Over time people have become famous for a lot of different things. Stella Liebeck was immortalized for all-time and given her own, albeit tongue-in cheek, Stella Awards, based on the ridiculous lawsuit she took out against the McDonald’s giant.
But these days with the internet anyone can be famous, even if it’s just for a day. There are an almost limitless number of ways you can make yourself famous on the internet. Majority of those ways involve making a loser out of yourself on YouTube, or getting in trouble over some poorly thought out MySpace photos, but it’s all fame nonetheless.
Wil Wheaton is/was quite famous from his blog on being a post-childstar. Maddox made himself very famous by abusing people who in most cases deserved it and some cases didn’t. Creating a bit of a ruck at a senator’s speech’s made Andrew Meyer famous for a short time. Even Paris Hilton managed some time in the light when her sex video “accidently” found it’s way onto video and file sharing networks.

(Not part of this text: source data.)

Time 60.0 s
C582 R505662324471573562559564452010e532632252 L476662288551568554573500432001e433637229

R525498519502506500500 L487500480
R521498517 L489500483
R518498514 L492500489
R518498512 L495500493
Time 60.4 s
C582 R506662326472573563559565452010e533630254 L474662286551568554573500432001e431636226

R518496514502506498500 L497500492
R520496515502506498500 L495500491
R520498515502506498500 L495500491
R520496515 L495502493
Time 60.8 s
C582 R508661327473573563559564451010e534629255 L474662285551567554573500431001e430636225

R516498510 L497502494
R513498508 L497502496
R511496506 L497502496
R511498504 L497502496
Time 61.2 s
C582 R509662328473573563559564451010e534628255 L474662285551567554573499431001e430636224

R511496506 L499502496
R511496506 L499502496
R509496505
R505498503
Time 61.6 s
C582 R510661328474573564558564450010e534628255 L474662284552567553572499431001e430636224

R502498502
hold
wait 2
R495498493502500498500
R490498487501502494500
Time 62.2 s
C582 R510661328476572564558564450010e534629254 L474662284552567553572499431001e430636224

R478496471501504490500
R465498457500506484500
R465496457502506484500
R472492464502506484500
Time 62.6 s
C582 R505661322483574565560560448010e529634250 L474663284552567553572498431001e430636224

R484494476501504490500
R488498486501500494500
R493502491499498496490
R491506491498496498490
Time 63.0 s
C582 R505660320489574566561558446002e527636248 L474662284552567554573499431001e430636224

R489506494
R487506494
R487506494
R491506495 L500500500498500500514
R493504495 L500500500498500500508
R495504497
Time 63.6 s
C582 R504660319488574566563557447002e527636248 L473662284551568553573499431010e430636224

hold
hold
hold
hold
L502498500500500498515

And off the internet I have even less time for Big Brother throw-back, Ryan “Fitzy” Fitzgerald, who’s barely intelligible and definitely not funny commentary of Big Brother are only aided by the severe lack of both personality and intelligence of co-host Bree Amer. And please don’t get me started on the acting career of ex-BB housemate Blair McDonough or the singing meager careers of people like Australian Idol winners Casey Donovan and Kate DeAraugo.
I could literally go on forever over the shitty ways people have become famous, but what makes my mind boggle is how Chris Crocker is now allegedly going to become famous because of his internet video clip title LEAVE BRITNEY ALONE!

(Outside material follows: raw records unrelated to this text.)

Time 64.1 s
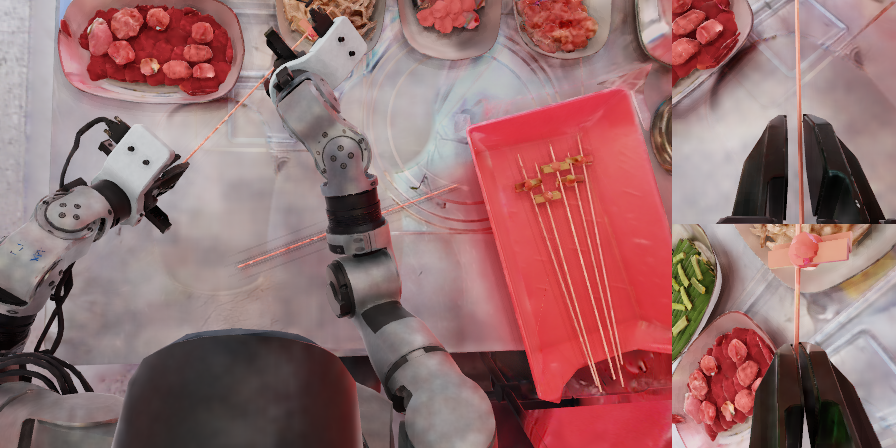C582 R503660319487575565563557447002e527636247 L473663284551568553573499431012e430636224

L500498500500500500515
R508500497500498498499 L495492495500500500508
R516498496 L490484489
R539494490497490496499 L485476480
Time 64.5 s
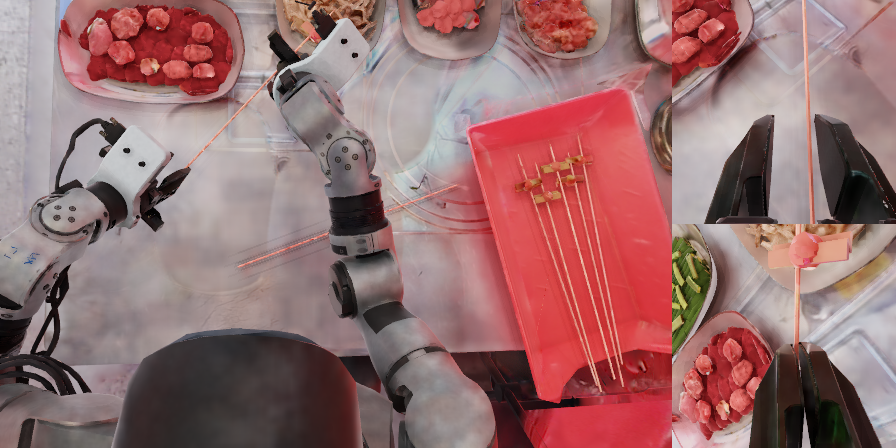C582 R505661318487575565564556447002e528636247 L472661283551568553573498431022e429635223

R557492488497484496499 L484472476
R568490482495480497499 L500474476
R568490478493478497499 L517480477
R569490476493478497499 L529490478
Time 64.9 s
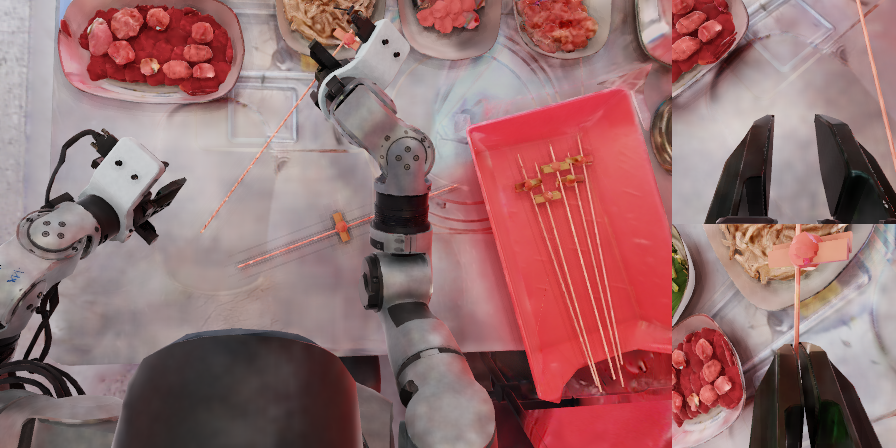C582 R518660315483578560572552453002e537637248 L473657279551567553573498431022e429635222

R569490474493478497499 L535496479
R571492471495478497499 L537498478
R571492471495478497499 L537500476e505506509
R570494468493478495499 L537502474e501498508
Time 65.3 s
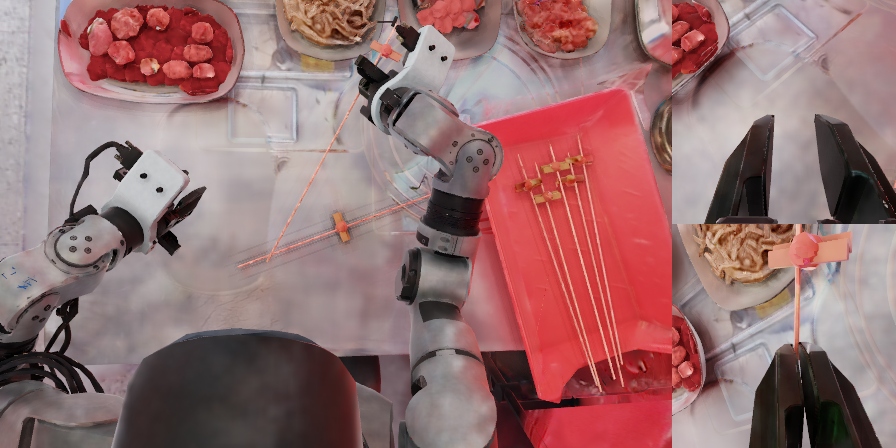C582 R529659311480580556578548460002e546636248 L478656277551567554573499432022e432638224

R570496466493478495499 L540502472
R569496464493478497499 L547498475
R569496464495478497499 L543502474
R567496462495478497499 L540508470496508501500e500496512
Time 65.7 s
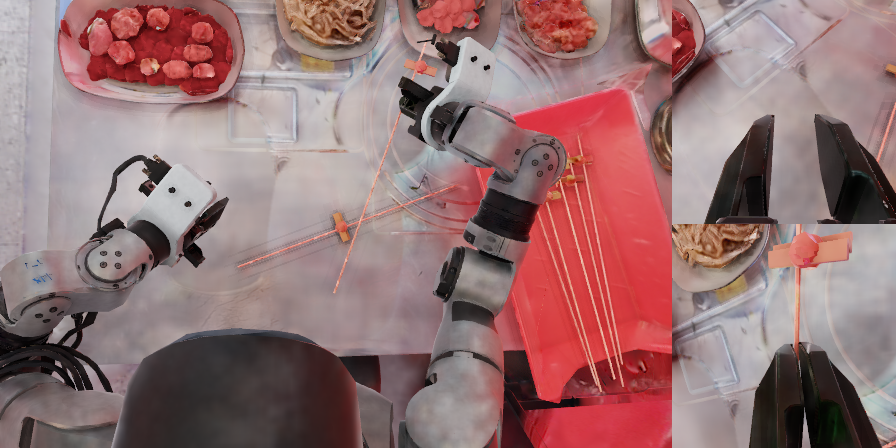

“Like… Double-Ya Tee Eff, mate?”
To be perfectly honest, as much as I’ve loved all the internet bagging of this complete joke, even that is a little too much attention for this absolute drama queen effort.
Personaly I would like to see the fat kid who sang Numa Numa make it big as the next poster child for Subway. I am thinking that MTV spends loads of money to get him thin, put’s him in Britney’s dancing crew to make her shitty efforts of entertainment seem slightly less dull by comparison, and follows him across the country as they terrorise children and crash cars.

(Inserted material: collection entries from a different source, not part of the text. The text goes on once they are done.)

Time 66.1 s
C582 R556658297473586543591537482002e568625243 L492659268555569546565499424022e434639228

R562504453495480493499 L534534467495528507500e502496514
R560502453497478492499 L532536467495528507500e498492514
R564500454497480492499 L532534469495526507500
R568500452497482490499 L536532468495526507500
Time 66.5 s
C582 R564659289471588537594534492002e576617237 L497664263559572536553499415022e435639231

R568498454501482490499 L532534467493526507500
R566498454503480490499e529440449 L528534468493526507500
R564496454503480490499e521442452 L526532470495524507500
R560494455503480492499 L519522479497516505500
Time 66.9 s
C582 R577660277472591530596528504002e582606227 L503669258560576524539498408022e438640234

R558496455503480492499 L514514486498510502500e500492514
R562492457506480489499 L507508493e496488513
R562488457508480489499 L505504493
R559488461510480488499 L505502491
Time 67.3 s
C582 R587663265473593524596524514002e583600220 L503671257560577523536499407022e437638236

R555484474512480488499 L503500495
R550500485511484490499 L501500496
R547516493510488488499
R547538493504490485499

In fact, here is my list of 5 internet “almosts” who should be made famous before Chris Crocker even gets a look-in:
- Ask a Ninja – just funny, perhaps he could do commercial appearances?
- Star Wars Kid – heavily ridiculed after his internet embarrassment, give the kid a break and perhaps a Wilson golf club endoursment.
- Justin of justin.tv – already part-famous, but now completely overlooked for Justine Ezarik. Give the guy a break, he invented that little wheel!
- Anyone who blogs regularly about blogging.
- Anyone with a pulse and an internet presence.
I mean, seriously, is there no one else we can give a little leg-up to except the internet Freak of the Month September, 2007? Is the talent pool of America, and the greater world for that matter, really so low that we have to resort to such desperate measures as making this token-loser some kind of “new kid on the block” at MTV?
Apparently everyone gets 15 minutes of fame, but surely this Queer Eye reject has already had his. I hope I get mine by doing something really cool, however I know that I will probably get my name on the board for a few lousy moments for growing a large turnip or a bizarre incident involving a midget. But I can tell you what it won’t involve: me, ponsing about on YouTube, crying for a has-been
superstar, and making an absolute twat of myself.